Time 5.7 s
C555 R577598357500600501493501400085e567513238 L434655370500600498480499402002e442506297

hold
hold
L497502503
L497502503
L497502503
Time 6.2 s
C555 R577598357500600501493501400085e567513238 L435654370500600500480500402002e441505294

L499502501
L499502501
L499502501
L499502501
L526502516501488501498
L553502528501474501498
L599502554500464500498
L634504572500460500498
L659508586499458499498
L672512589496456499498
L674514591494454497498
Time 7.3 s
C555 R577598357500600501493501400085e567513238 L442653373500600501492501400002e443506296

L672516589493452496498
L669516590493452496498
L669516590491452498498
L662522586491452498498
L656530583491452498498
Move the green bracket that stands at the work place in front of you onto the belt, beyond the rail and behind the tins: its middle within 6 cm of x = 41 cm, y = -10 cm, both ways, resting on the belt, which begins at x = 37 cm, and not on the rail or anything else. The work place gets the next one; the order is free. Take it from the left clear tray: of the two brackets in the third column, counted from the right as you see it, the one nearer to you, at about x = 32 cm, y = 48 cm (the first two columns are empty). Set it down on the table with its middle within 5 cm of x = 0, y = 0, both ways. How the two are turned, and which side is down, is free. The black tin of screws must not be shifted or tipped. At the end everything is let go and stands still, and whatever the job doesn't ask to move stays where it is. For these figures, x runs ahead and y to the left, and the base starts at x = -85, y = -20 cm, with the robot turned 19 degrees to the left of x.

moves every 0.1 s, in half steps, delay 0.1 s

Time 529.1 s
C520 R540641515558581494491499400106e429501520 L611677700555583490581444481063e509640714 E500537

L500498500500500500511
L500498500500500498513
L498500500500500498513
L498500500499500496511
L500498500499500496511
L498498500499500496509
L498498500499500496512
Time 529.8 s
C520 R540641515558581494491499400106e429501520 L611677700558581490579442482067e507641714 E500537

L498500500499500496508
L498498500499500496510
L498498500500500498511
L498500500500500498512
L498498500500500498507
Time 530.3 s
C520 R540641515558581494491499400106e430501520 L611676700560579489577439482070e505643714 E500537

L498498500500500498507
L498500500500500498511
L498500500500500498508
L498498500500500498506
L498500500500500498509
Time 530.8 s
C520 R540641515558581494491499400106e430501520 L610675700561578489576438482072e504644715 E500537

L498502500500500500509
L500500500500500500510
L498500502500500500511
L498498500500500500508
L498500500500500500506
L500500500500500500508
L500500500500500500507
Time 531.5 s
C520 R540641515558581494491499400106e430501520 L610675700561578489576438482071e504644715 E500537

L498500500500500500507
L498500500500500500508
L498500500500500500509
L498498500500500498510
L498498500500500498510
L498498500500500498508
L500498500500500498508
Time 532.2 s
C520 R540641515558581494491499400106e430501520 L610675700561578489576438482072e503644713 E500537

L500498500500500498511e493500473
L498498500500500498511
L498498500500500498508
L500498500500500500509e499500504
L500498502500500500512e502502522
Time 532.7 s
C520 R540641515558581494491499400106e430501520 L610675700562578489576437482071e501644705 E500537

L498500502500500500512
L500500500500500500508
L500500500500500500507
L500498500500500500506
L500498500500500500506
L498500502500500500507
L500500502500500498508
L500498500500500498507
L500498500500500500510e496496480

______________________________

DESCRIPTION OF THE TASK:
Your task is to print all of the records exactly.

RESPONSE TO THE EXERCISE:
Time 5.7 s
C555 R577598357500600501493501400085e567513238 L434655370500600498480499402002e442506297

hold
hold
L497502503
L497502503
L497502503
Time 6.2 s
C555 R577598357500600501493501400085e567513238 L435654370500600500480500402002e441505294

L499502501
L499502501
L499502501
L499502501
L526502516501488501498
L553502528501474501498
L599502554500464500498
L634504572500460500498
L659508586499458499498
L672512589496456499498
L674514591494454497498
Time 7.3 s
C555 R577598357500600501493501400085e567513238 L442653373500600501492501400002e443506296

L672516589493452496498
L669516590493452496498
L669516590491452498498
L662522586491452498498
L656530583491452498498
Move the green bracket that stands at the work place in front of you onto the belt, beyond the rail and behind the tins: its middle within 6 cm of x = 41 cm, y = -10 cm, both ways, resting on the belt, which begins at x = 37 cm, and not on the rail or anything else. The work place gets the next one; the order is free. Take it from the left clear tray: of the two brackets in the third column, counted from the right as you see it, the one nearer to you, at about x = 32 cm, y = 48 cm (the first two columns are empty). Set it down on the table with its middle within 5 cm of x = 0, y = 0, both ways. How the two are turned, and which side is down, is free. The black tin of screws must not be shifted or tipped. At the end everything is let go and stands still, and whatever the job doesn't ask to move stays where it is. For these figures, x runs ahead and y to the left, and the base starts at x = -85, y = -20 cm, with the robot turned 19 degrees to the left of x.

moves every 0.1 s, in half steps, delay 0.1 s

Time 529.1 s
C520 R540641515558581494491499400106e429501520 L611677700555583490581444481063e509640714 E500537

L500498500500500500511
L500498500500500498513
L498500500500500498513
L498500500499500496511
L500498500499500496511
L498498500499500496509
L498498500499500496512
Time 529.8 s
C520 R540641515558581494491499400106e429501520 L611677700558581490579442482067e507641714 E500537

L498500500499500496508
L498498500499500496510
L498498500500500498511
L498500500500500498512
L498498500500500498507
Time 530.3 s
C520 R540641515558581494491499400106e430501520 L611676700560579489577439482070e505643714 E500537

L498498500500500498507
L498500500500500498511
L498500500500500498508
L498498500500500498506
L498500500500500498509
Time 530.8 s
C520 R540641515558581494491499400106e430501520 L610675700561578489576438482072e504644715 E500537

L498502500500500500509
L500500500500500500510
L498500502500500500511
L498498500500500500508
L498500500500500500506
L500500500500500500508
L500500500500500500507
Time 531.5 s
C520 R540641515558581494491499400106e430501520 L610675700561578489576438482071e504644715 E500537

L498500500500500500507
L498500500500500500508
L498500500500500500509
L498498500500500498510
L498498500500500498510
L498498500500500498508
L500498500500500498508
Time 532.2 s
C520 R540641515558581494491499400106e430501520 L610675700561578489576438482072e503644713 E500537

L500498500500500498511e493500473
L498498500500500498511
L498498500500500498508
L500498500500500500509e499500504
L500498502500500500512e502502522
Time 532.7 s
C520 R540641515558581494491499400106e430501520 L610675700562578489576437482071e501644705 E500537

L498500502500500500512
L500500500500500500508
L500500500500500500507
L500498500500500500506
L500498500500500500506
L498500502500500500507
L500500502500500498508
L500498500500500498507
L500498500500500500510e496496480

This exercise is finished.